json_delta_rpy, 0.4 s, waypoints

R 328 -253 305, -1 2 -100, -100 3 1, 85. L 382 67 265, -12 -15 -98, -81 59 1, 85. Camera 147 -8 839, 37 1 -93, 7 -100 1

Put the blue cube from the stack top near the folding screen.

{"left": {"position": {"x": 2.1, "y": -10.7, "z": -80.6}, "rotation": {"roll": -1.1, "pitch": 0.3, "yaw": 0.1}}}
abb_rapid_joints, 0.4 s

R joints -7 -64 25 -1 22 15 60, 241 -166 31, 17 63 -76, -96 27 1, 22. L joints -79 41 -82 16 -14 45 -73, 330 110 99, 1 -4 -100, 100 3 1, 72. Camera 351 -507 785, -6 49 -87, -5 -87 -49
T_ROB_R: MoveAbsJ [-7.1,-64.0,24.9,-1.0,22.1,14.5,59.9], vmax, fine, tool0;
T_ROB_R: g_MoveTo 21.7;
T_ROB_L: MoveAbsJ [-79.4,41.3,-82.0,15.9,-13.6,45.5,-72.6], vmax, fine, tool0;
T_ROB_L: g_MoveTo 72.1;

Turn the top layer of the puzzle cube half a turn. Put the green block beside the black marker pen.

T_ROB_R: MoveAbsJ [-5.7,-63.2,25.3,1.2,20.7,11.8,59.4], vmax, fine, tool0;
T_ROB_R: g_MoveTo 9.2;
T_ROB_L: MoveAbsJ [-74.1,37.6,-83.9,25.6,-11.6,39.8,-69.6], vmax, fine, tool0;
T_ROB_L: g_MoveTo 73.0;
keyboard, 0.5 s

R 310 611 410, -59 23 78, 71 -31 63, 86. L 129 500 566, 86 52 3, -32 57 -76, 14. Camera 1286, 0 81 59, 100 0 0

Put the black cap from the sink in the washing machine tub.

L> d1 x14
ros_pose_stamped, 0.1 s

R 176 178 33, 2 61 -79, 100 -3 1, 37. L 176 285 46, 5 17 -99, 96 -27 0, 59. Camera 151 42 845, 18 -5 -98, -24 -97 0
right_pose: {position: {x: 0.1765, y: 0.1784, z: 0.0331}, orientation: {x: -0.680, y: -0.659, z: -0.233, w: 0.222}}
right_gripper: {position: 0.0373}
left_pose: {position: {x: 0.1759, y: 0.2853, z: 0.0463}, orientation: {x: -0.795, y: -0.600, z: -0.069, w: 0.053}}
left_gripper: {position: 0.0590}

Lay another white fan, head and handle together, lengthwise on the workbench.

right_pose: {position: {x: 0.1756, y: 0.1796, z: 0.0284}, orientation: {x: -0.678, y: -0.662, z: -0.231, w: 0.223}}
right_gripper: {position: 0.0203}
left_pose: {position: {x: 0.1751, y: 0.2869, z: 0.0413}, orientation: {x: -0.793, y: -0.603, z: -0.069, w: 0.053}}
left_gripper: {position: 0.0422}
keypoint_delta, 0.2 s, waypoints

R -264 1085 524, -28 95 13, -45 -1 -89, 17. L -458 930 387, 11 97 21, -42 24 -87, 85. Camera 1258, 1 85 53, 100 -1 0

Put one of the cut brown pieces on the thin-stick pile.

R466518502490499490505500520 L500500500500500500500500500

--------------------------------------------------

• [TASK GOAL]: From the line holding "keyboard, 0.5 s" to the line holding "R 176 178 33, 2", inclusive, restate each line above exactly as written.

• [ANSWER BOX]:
keyboard, 0.5 s

R 310 611 410, -59 23 78, 71 -31 63, 86. L 129 500 566, 86 52 3, -32 57 -76, 14. Camera 1286, 0 81 59, 100 0 0

Put the black cap from the sink in the washing machine tub.

L> d1 x14
ros_pose_stamped, 0.1 s

R 176 178 33, 2 61 -79, 100 -3 1, 37. L 176 285 46, 5 17 -99, 96 -27 0, 59. Camera 151 42 845, 18 -5 -98, -24 -97 0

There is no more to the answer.